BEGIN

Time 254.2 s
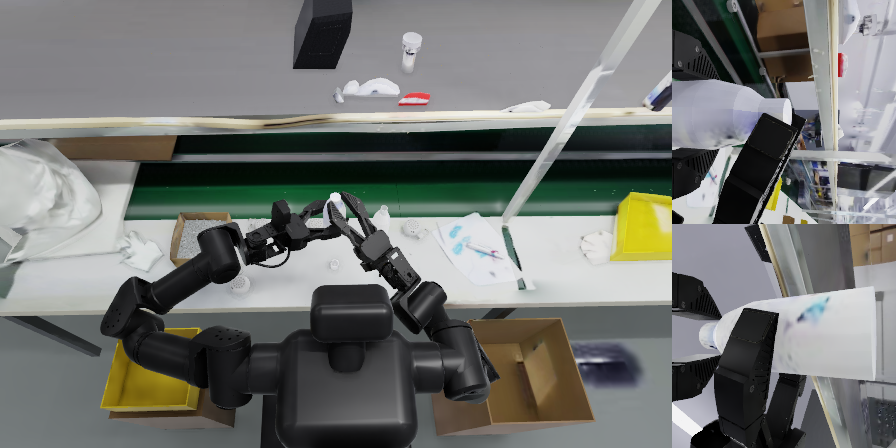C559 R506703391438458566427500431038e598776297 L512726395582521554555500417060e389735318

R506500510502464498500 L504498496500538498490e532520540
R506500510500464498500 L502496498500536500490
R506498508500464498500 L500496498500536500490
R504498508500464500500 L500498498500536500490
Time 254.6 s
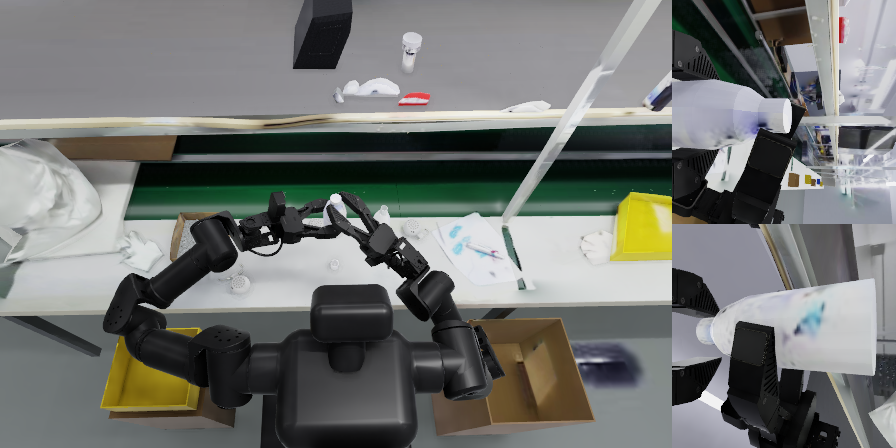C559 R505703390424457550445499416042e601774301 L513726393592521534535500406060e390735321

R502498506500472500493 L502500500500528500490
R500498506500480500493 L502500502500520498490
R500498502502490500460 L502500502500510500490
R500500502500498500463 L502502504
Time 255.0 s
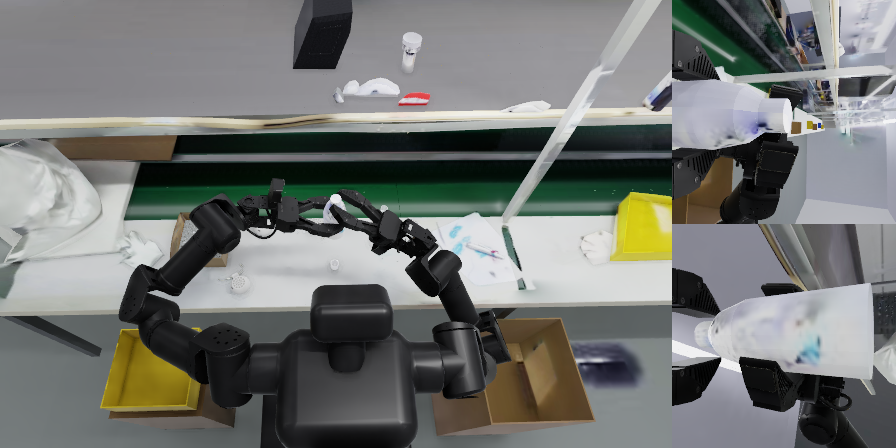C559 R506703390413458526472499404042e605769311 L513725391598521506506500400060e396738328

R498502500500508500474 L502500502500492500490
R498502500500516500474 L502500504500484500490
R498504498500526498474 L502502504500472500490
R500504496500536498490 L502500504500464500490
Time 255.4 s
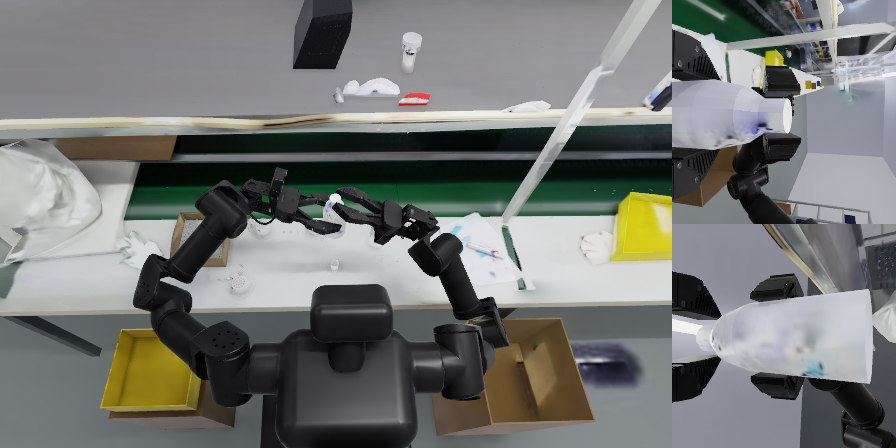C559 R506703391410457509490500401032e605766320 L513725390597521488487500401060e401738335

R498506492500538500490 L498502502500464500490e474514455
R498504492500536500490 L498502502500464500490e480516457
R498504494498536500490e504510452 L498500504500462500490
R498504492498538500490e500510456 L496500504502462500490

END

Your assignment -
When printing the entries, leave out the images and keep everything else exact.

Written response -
Time 254.2 s
C559 R506703391438458566427500431038e598776297 L512726395582521554555500417060e389735318

R506500510502464498500 L504498496500538498490e532520540
R506500510500464498500 L502496498500536500490
R506498508500464498500 L500496498500536500490
R504498508500464500500 L500498498500536500490
Time 254.6 s
C559 R505703390424457550445499416042e601774301 L513726393592521534535500406060e390735321

R502498506500472500493 L502500500500528500490
R500498506500480500493 L502500502500520498490
R500498502502490500460 L502500502500510500490
R500500502500498500463 L502502504
Time 255.0 s
C559 R506703390413458526472499404042e605769311 L513725391598521506506500400060e396738328

R498502500500508500474 L502500502500492500490
R498502500500516500474 L502500504500484500490
R498504498500526498474 L502502504500472500490
R500504496500536498490 L502500504500464500490
Time 255.4 s
C559 R506703391410457509490500401032e605766320 L513725390597521488487500401060e401738335

R498506492500538500490 L498502502500464500490e474514455
R498504492500536500490 L498502502500464500490e480516457
R498504494498536500490e504510452 L498500504500462500490
R498504492498538500490e500510456 L496500504502462500490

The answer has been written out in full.